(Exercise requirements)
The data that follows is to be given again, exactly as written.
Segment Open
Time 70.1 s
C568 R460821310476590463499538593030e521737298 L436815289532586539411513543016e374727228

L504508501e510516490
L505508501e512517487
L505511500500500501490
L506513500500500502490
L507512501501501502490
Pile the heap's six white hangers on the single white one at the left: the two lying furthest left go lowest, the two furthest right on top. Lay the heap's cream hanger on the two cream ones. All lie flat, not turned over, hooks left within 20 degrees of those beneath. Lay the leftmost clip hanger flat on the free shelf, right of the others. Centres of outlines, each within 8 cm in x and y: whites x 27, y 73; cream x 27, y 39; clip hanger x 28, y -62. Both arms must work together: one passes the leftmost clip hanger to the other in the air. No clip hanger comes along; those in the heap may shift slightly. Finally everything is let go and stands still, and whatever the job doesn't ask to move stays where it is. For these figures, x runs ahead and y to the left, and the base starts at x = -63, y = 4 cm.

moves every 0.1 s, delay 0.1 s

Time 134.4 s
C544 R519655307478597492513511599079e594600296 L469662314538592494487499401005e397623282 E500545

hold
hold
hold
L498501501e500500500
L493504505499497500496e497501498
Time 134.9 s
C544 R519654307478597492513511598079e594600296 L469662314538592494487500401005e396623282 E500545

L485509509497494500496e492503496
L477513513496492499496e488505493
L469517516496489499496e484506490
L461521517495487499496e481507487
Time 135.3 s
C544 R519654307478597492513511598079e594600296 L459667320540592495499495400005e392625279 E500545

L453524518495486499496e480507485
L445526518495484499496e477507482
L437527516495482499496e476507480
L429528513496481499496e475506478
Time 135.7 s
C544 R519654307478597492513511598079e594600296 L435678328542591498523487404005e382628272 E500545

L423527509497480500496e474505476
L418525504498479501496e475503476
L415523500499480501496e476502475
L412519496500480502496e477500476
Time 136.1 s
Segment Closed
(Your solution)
Time 70.1 s
C568 R460821310476590463499538593030e521737298 L436815289532586539411513543016e374727228

L504508501e510516490
L505508501e512517487
L505511500500500501490
L506513500500500502490
L507512501501501502490
Pile the heap's six white hangers on the single white one at the left: the two lying furthest left go lowest, the two furthest right on top. Lay the heap's cream hanger on the two cream ones. All lie flat, not turned over, hooks left within 20 degrees of those beneath. Lay the leftmost clip hanger flat on the free shelf, right of the others. Centres of outlines, each within 8 cm in x and y: whites x 27, y 73; cream x 27, y 39; clip hanger x 28, y -62. Both arms must work together: one passes the leftmost clip hanger to the other in the air. No clip hanger comes along; those in the heap may shift slightly. Finally everything is let go and stands still, and whatever the job doesn't ask to move stays where it is. For these figures, x runs ahead and y to the left, and the base starts at x = -63, y = 4 cm.

moves every 0.1 s, delay 0.1 s

Time 134.4 s
C544 R519655307478597492513511599079e594600296 L469662314538592494487499401005e397623282 E500545

hold
hold
hold
L498501501e500500500
L493504505499497500496e497501498
Time 134.9 s
C544 R519654307478597492513511598079e594600296 L469662314538592494487500401005e396623282 E500545

L485509509497494500496e492503496
L477513513496492499496e488505493
L469517516496489499496e484506490
L461521517495487499496e481507487
Time 135.3 s
C544 R519654307478597492513511598079e594600296 L459667320540592495499495400005e392625279 E500545

L453524518495486499496e480507485
L445526518495484499496e477507482
L437527516495482499496e476507480
L429528513496481499496e475506478
Time 135.7 s
C544 R519654307478597492513511598079e594600296 L435678328542591498523487404005e382628272 E500545

L423527509497480500496e474505476
L418525504498479501496e475503476
L415523500499480501496e476502475
L412519496500480502496e477500476
Time 136.1 s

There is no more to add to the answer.